Under the contract that expired on Monday, longshoremen on the East and Gulf Coasts earned a top rate of $39 an hour. The I.L.A. wants a $5-an-hour raise in each of the six years of a new agreement, giving it a 77 percent raise over the life of the contract.

The two sides had barely communicated for months before the walkout. But in recent days, the Maritime Alliance said on Monday, it had “traded counteroffers related to wages” with the I.L.A. and offered to extend the contract. The alliance also said its latest offer to the union would raise pay “nearly 50 percent” over the course of the contract.

In a statement Tuesday morning, the I.L.A. said that the alliance’s offer “fell far short” of the demands of its members.

With overtime and shift work, many longshoremen earn well over $100,000 a year, putting them ahead of other workers without a college degree. But they say they put in far more hours than workers in other jobs earning similar amounts, and do so in often harsh or dangerous conditions.

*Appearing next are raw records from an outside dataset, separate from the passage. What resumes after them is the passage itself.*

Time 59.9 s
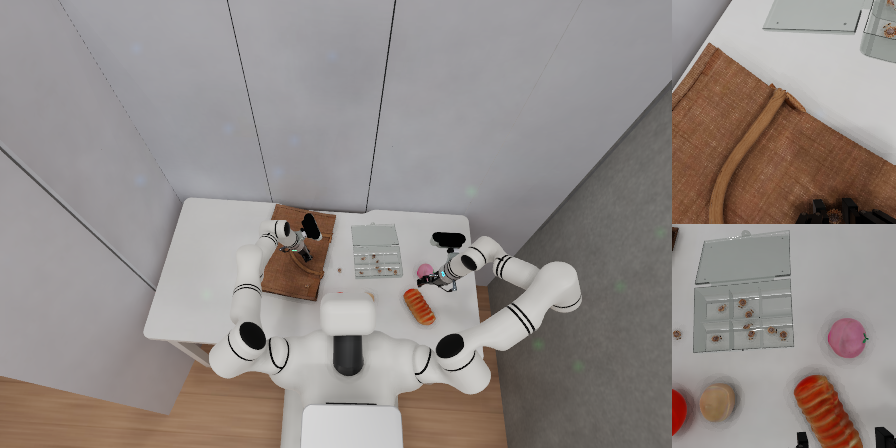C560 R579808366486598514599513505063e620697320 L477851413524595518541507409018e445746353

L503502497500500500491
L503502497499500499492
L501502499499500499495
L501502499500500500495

The high inflation of the last few years has reduced their wages’ purchasing power. And longshoremen contend that they have a right to a slice of the increased profits that their employers — some of which are large global shipping lines — made during the pandemic trade boom in 2021 and 2022.

“They want to make their billion-dollar profits at United States ports, and off the backs of American I.L.A. longshore workers, and take those earnings out of this country,” Mr. Daggett, the union’s president, said on Monday in a statement.

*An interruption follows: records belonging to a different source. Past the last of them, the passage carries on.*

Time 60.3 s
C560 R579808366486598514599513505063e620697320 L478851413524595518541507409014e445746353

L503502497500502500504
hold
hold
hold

Knowing that a strike was possible, many companies rushed in merchandise before Tuesday, including most of the durable consumer goods that they intend to sell during the holiday sales period. But even a short strike could hurt importers of perishable goods like fruit.

Daniel J. Barabino, chief operating officer at Top Banana, a fruit distributor based at the Hunts Point Produce Market in the Bronx, said a strike could cause him to run out of bananas, his main product, by the end of next week. “It’s going to be everyone in the region, all the banana importers — nobody’s going to have fruit,” he said.

Mr. Barabino added that shipping fruit by air was too costly. And he said he couldn’t make up the shortfall with sales of produce other than bananas. “They pay the coffee bill, maybe the bottled water bill,” he said, “but they’re not paying the electric bill, the rent, the truck leases or employee salaries.”

The I.L.A. last walked out across all East and Gulf Coast ports in 1977, snarling container shipping for more than six weeks. The deal that ended the strike included wage raises well above those proposed by employers, increased contributions to pension plans and steps to address the I.L.A.’s concern that new technology could cause job losses.

The I.L.A. is still fighting automation. It broke off talks with the Maritime Alliance in June, saying a port in Mobile, Ala., was checking trucks using technology that was not authorized under its labor contract. (The technology had been in use since the port opened in 2008, a source familiar with its operations said.)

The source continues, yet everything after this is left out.